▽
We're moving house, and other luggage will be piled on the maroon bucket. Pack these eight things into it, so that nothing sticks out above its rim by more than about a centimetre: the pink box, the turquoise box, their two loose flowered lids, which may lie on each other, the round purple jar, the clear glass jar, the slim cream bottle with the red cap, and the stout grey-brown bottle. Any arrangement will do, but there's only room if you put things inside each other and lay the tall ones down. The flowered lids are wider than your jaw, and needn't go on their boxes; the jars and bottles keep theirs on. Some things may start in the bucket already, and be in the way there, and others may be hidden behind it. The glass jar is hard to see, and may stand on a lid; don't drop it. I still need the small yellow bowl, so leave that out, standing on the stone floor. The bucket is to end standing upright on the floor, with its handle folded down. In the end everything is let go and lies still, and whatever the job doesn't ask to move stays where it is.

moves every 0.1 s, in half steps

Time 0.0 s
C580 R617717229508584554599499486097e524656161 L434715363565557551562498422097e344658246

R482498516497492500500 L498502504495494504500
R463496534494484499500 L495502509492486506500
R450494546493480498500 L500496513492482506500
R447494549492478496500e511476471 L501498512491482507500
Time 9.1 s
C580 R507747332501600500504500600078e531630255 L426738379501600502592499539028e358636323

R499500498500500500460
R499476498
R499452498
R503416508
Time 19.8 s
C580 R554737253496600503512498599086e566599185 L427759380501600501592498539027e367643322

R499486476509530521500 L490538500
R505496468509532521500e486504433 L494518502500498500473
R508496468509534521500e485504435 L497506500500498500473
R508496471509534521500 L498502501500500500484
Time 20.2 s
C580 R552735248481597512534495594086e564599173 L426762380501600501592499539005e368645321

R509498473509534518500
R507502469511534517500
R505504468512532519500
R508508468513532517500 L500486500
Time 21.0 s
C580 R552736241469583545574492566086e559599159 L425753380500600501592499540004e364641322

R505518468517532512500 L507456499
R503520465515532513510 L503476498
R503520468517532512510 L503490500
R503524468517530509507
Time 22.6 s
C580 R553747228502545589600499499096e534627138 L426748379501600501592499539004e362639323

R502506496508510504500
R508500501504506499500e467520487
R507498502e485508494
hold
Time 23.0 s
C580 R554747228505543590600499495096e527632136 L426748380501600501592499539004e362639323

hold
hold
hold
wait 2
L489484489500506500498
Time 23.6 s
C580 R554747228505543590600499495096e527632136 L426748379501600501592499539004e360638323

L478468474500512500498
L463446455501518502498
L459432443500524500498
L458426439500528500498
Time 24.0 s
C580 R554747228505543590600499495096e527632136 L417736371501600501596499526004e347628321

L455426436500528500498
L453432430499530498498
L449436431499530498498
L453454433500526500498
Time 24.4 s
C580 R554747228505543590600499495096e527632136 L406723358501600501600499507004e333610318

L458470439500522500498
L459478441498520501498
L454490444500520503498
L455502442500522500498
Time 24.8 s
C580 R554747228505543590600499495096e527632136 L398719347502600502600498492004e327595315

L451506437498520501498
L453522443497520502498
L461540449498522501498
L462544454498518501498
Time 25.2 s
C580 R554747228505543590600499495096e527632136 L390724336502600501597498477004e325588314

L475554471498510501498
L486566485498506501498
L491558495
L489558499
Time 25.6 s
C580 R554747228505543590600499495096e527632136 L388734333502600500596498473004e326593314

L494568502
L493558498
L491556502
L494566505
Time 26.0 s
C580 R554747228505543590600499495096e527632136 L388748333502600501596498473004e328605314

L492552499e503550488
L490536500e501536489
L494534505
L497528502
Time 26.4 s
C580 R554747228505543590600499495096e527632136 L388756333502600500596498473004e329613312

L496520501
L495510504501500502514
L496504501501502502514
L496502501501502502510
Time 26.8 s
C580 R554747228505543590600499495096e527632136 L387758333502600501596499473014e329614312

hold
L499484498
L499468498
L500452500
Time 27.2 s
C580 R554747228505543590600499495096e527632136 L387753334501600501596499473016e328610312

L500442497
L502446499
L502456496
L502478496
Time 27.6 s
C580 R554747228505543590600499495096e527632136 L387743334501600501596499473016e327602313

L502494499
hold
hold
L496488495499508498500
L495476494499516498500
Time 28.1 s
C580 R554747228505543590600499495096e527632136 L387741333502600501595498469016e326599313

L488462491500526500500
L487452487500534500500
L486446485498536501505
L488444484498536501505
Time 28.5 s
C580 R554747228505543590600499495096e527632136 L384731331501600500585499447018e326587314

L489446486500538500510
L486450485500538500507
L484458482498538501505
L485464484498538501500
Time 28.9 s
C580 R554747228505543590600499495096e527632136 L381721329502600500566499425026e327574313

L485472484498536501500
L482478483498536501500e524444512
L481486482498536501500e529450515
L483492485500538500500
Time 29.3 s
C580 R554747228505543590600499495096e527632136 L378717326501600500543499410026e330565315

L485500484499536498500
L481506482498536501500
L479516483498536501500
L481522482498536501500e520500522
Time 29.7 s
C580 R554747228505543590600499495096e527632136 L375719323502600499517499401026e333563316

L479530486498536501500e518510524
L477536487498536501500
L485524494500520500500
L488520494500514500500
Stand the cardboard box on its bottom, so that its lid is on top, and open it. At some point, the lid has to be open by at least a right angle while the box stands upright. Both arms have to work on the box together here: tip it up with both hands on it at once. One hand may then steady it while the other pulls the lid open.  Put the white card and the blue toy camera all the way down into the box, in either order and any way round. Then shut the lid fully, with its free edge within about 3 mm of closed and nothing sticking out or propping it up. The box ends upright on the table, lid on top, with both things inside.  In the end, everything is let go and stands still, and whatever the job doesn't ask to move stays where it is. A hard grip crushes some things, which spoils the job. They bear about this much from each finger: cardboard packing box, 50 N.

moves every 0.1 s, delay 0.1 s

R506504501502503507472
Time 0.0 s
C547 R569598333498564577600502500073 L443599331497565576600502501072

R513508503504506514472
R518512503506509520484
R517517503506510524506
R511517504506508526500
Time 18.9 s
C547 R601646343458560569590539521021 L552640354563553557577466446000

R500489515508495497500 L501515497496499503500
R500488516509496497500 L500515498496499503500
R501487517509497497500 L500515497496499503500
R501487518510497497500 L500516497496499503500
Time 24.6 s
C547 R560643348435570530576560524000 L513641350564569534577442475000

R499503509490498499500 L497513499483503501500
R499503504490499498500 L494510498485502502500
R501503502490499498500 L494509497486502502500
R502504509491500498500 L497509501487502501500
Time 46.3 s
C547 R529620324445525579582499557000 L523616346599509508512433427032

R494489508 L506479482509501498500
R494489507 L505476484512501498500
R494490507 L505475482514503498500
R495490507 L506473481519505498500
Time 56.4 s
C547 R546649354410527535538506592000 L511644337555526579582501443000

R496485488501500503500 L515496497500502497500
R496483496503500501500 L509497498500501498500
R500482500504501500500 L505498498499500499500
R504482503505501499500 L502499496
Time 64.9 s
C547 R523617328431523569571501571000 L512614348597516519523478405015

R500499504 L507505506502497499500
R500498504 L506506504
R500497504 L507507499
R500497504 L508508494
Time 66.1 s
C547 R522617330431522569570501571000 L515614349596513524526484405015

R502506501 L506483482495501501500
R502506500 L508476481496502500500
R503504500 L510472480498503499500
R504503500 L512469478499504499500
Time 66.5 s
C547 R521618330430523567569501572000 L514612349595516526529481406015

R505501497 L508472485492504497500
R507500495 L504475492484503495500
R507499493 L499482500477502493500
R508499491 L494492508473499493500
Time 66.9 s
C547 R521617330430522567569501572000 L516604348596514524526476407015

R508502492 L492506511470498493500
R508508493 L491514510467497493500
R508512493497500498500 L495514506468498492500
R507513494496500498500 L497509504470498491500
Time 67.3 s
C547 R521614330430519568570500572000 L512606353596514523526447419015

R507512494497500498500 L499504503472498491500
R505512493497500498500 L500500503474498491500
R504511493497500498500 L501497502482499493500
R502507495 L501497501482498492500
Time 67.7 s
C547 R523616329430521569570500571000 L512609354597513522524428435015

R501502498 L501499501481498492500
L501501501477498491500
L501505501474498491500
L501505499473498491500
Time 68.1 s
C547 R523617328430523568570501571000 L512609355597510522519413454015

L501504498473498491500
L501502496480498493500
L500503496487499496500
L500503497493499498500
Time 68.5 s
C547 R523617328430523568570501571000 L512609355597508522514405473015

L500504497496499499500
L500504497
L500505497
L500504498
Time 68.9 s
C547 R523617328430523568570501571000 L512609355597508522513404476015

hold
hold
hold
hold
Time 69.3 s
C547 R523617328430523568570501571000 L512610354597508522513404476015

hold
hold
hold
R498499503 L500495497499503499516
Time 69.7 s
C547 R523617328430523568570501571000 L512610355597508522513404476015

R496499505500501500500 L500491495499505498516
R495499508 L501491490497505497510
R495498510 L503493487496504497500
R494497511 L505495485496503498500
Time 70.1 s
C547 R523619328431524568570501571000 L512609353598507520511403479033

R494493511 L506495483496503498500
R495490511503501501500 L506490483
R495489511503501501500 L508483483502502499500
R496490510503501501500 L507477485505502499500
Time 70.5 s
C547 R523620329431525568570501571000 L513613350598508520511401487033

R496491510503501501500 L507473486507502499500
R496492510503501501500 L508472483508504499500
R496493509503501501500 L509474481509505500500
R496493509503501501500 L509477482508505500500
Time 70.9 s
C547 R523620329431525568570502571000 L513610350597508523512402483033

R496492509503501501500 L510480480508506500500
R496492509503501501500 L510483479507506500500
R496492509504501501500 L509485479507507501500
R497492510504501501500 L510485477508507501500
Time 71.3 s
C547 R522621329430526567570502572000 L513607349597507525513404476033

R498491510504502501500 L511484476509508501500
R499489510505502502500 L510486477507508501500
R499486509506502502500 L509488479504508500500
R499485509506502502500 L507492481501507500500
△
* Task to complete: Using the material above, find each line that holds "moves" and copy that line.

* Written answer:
moves every 0.1 s, in half steps
moves every 0.1 s, delay 0.1 s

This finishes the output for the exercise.